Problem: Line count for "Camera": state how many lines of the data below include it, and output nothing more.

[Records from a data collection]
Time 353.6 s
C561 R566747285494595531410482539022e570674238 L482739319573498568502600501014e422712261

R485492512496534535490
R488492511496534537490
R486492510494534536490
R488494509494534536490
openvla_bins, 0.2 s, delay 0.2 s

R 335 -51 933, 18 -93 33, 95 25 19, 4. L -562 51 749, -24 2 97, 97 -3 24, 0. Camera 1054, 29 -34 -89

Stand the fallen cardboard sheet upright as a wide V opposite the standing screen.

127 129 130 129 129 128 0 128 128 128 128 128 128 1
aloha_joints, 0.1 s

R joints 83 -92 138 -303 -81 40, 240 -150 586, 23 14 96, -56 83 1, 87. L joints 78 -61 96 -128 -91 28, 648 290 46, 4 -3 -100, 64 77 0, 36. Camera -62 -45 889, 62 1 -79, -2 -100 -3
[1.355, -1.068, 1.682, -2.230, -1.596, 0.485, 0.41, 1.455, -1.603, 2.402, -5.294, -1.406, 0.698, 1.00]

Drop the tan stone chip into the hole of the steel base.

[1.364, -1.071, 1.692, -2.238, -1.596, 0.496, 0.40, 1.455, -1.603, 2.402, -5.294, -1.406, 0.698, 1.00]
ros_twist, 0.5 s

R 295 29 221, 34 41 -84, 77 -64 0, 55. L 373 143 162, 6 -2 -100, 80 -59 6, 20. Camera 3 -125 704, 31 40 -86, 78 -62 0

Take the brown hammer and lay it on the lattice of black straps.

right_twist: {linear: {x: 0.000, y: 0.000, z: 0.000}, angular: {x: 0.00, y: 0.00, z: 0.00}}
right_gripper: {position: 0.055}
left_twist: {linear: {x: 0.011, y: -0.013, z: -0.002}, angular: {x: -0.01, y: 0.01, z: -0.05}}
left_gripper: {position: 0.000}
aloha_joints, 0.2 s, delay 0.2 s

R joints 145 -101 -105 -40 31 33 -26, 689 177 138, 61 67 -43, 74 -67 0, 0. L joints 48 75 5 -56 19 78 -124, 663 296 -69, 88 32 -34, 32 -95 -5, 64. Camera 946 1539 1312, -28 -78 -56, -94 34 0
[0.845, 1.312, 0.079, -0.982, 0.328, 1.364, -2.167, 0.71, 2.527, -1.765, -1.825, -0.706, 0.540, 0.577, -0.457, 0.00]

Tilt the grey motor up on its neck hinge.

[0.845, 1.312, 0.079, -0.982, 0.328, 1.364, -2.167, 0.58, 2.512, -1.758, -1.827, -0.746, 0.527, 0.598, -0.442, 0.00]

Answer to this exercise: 4